Calreticulin binds to gentamicin and reduces drug-induced ototoxicity

Abstract

Aminoglycosides like gentamicin are among the most commonly used antibiotics in clinical practice and are essential for treating life-threatening tuberculosis and Gram-negative bacterial infections. However, aminoglycosides are also nephrotoxic and ototoxic. Although a number of mechanisms have been proposed, it is still unclear how aminoglycosides induce cell death in auditory sensory epithelia and subsequent deafness. Aminoglycosides bind to various intracellular molecules, such as RNA and phosphoinositides. We hypothesized that aminoglycosides, based on their tissue-specific susceptibility, also bind to intracellular proteins that play a role in drug-induced ototoxicity. By conjugating an aminoglycoside, gentamicin, to agarose beads and conducting a gentamicin-agarose pull-down assay, we have isolated gentamicin-binding proteins (GBPs) from immortalized cells of mouse organ of Corti, HEI-OC1. Mass spectrometry identified calreticulin (CRT) as a GBP. Immunofluorescence revealed that CRT expression is concentrated in strial marginal cells and hair cell stereocilia, primary locations of drug uptake and cytotoxicity in the cochlea.

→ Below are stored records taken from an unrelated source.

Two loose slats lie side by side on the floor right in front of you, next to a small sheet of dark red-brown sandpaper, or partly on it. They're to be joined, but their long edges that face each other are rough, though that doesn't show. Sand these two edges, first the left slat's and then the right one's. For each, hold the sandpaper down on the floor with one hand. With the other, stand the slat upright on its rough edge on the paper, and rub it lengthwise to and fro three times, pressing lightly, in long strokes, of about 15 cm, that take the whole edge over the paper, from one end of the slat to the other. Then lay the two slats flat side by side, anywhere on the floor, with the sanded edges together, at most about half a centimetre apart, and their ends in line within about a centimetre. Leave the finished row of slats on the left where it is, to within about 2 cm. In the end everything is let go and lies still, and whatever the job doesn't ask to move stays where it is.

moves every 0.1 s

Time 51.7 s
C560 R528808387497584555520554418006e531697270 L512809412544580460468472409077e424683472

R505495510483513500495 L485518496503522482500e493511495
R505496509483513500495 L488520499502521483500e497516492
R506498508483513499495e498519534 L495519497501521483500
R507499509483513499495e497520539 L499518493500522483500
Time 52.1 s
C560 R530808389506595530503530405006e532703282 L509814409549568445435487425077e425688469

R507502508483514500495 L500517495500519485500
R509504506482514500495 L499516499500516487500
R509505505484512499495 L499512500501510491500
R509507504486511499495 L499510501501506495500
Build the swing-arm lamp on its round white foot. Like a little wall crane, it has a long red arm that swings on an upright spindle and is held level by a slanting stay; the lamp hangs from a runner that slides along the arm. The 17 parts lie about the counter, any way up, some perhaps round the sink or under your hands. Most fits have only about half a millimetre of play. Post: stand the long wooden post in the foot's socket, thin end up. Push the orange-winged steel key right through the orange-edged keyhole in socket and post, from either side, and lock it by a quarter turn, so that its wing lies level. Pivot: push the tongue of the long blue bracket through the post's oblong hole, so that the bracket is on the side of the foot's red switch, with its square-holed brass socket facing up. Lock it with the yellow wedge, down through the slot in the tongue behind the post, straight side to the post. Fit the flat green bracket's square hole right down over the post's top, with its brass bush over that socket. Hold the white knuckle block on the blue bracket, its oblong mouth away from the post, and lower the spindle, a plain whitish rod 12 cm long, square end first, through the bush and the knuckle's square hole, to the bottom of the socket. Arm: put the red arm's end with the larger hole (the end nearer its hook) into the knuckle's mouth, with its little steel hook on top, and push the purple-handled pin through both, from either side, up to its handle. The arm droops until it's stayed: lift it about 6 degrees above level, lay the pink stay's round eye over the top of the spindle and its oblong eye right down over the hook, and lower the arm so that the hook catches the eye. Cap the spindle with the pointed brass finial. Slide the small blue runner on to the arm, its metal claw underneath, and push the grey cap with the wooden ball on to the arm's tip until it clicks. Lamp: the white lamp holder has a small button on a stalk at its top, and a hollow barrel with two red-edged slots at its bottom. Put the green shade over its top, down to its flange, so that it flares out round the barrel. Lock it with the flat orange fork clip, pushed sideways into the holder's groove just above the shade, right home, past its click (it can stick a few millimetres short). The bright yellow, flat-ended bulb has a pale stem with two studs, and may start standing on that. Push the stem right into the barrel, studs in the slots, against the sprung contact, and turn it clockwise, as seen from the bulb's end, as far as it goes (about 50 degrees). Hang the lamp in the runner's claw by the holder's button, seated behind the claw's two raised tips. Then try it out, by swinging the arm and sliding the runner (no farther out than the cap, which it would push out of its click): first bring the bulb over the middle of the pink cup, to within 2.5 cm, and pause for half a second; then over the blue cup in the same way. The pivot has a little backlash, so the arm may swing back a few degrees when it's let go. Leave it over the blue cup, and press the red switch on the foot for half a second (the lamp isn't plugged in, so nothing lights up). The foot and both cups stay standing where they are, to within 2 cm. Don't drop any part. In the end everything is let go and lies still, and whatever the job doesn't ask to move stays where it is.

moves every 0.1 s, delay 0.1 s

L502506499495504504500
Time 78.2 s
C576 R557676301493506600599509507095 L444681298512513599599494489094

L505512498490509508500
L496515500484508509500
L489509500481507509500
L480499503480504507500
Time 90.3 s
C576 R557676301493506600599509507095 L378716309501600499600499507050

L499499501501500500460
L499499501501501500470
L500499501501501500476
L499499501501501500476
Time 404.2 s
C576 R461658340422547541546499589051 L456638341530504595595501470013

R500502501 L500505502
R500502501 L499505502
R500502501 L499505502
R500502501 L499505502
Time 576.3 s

In HEI-OC1 cells treated with gentamicin, reduction of CRT expression using small interfering RNA (siRNA) reduced intracellular drug levels. CRT-deficient mouse embryonic fibroblast (MEF) cells as well as CRT siRNA-transfected wild-type MEFs also had reduced cell viability after gentamicin treatment. A pull-down assay using deletion mutants of CRT determined that the carboxyl C-domain of CRT binds to gentamicin. HeLa cells transfected with CRT C-domain deletion mutant construct were more susceptible to gentamicin-induced cytotoxicity compared with cells transfected with full-length CRT or other deletion mutants. Therefore, we conclude that CRT binding to gentamicin is protective against gentamicin-induced cytotoxicity.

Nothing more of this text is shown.